In the study, conducted by Christopher Heeschen, MD, of Johann Wolfgang Goethe University in Frankfurt, Germany, researchers studied 547 patients with acute coronary syndrome participating in the c7E3 Fab Anti-Platelet Therapy in Unstable Refractory Angina (CAPTURE) trial and 626 patients who sought treatment for acute chest pain in a German emergency department between December 1996 and March 1999. They found that those with acute coronary syndrome who had elevated placental growth factor levels had an increased risk of heart attack or death 30 days after the primary event (14.8% in those with elevated placental growth factor levels versus 4.9% in those with lower levels). In those with acute chest pain, elevated placental growth factors increase the risk of heart attack or death more than 3-fold (21.2% versus 5.3%).
The authors wrote, “PlGF [placental growth factor] plasma levels represent a potentially powerful clinical biomarker of vascular inflammation and adverse outcome in patients with acute coronary syndrome. Measurement of PlGF levels may extend the predictive and prognostic information gleaned from traditional inflammatory markers.” They also noted that the information might lead to an innovative new treatment for patients with coronary artery disease.
Malpractice Premiums and Tort Reform—The Final Answer?
Even though malpractice insurance premiums are 17.1% lower in states that have capped court awards, according to Kenneth E. Thorpe, PhD, Chairman of the Health Policy and Management Department at the Emory University Rollins School of Public Health in Atlanta, Ga, extending court reform across the nation might result in lower premiums but might not accomplish the goals of the liability system. His report appeared January 21, 2003, on the Web site of the journal Health Affairs at http://www.healthaffairs.org/ and http://content.healthaffairs. org/cgi/content/abstract/hlthaff.w4.20.
Calling the measure stopgap, Dr Thorpe said that careful consideration should be given to reforming the liability system. Capping awards reduces premiums by improving the profitability of providing malpractice insurance to physicians and healthcare institutions, he said.

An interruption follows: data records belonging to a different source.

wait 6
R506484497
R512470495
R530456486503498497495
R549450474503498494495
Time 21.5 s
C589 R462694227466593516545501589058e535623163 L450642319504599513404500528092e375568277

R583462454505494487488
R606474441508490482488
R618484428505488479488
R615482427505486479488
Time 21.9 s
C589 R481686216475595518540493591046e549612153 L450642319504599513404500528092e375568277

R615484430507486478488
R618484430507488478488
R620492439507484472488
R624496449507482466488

Three factors have contributed to the recent increases in malpractice premiums, said Dr Thorpe. These include a growth in the size of awards and settlements, increased numbers of lawsuits being filed, and declines in investment incomes during the recent economic downtown. Dr Thorpe said that in 2002, every dollar collected in premiums resulted in $1.29 in total expenses, awards, and settlements. That same dollar in 1995 resulted in only 95 cents in total expenses. While this was going on, investment incomes were dropping from 49% of premium income in 1995 to only 18% in 2002. Bankruptcy of some carriers, combined with the decision of major carriers to leave the market, has also led to an increase in premiums, said Thorpe.
Thorpe said he is unsure whether the increases in malpractice premiums are a crisis or the reflection of recurring fluctuations in the insurance market.
“Rising claims costs may reflect a rise in underlying negligence,” Thorpe says. “If true, the system may be functioning as designed, and the spike in premiums may provide stronger incentives to improve the quality of care provided. On the other hand, we may be observing a permanent rise in claims payments and costs unrelated to trends in physician negligence. At issue is the extent to which the underlying factors generating higher premiums are following a traditional cyclical insurance pattern, or whether a structural change has occurred in severity and frequency.”